Уже первые страницы этой книги заставляют вспомнить «Дневник писателя» Достоевского, схожим образом устроенного. Такого же яркого, полемически горячего, рассудительного (рассуждающего) – ведь дневнику, вообще-то, свойственно смешивать разные дискурсы и жанры, а, разгоняясь, Гомбрович использует только одну такую краску – публицистический монолог с анализом, переходящим в констатации и обличения.
При том, что им же постоянно декларируется аполитичность и предельный индивидуализм: собственно, всё, что здесь пишется – пишется с одной целью: противопоставить себя всему остальному а) миру; б) человечеству, погрязшему в пошлостях и в штампах.
«Мой метод состоит в следующем: показать мою борьбу с людьми за собственную личность и использовать все личные раздражения, что возникают между мной и ними, для всё более чёткого выявления собственного «я»…» (127)
Гамбрович озабочен изобретением формы, свободной от любой литературной зависимости, именно так он и понимает свой собственный вклад в борьбу, ну, например, с коммунизмом («одна страница Монтеня, одно стихотворение Верлена, одно предложение Пруста более «антикоммунистичны», чем тот хор обвинителей, который вы из себя составили, ибо они свободны – они освобождают…», 734)…
Но примерно в тот момент, когда писатель вспоминает о приютившей его стране, внутри «Дневника» что-то перещёлкивает и пламенные выступления трибуна начинают прослаивать картинки из жизни.
Мелкий банковский клерк Гомбрович описывает сначала один свой отпуск (в пампе), затем другой (путешествие на корабле) и стиль его, странным образом, плывёт и, что ли, смягчается. Расфокусированный, он теплеет, от риторики переходит к описаниям, становится странноватым, даже сюрреалистичным.
А после того, как новый, 1955-ой, Гомбрович встречает, пожалуй, самым объёмным нарративным куском, рассказывающим о первых годах жизни в Аргентине (тусовки с Хорхе Луисом Борхесом, обеды с Адольфом Бийой Касаресом и Викторией Окампо, интеллектуальные кафе и злачные притоны Ретиро) «достоевщина» Гамбровича плавно мутирует в «кортасаровщину» - с её свингующими импровизациями, обязательной патафизикой и джазовой лиричностью, двусмысленностью описаний и штрихпунктирными намёками на что-то большее…
Впрочем, правильнее было бы назвать Гамбровича антикортасаровским автором, ведь Витольд, в отличие от Хулио, приехал из центра Европы на окраины Латинской Америки, а не наоборот.

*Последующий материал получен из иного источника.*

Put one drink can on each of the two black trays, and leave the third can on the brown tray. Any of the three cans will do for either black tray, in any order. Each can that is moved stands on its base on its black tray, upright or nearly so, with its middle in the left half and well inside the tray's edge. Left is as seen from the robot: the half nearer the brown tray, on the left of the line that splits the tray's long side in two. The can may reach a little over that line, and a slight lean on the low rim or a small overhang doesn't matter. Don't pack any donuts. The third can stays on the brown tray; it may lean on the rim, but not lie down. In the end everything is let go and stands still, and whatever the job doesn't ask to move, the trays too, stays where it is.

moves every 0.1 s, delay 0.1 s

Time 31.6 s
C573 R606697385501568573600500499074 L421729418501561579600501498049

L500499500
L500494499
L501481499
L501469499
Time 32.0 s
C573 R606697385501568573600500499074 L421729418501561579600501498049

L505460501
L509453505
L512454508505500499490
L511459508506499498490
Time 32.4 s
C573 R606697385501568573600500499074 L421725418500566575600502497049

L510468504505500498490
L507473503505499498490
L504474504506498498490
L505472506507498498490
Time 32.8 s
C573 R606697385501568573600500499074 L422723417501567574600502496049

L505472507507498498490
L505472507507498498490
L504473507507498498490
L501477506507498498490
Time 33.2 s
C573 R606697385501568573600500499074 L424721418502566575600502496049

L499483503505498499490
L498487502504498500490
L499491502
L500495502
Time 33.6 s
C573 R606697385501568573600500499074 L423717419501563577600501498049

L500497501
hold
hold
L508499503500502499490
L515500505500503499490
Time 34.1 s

Это, впрочем, не последняя жанровая метаморфоза, случившаяся с «Дневником» польского классика: после того, как любитель «В поисках утраченного времени» и «Братьев Карамазовых» побыл немного Достоевским и Кортасаром, высказался по всем животрепещущим вопросам, переспорил с Сартром, польскими коммунистами и парижскими антикоммунистами, отрецензировал все присылаемые ему из Европы книги и описал всё, что можно было найти в Аргентине иного, Гомбрович начинает прицельно вспоминать людей, с которыми сводила его судьба.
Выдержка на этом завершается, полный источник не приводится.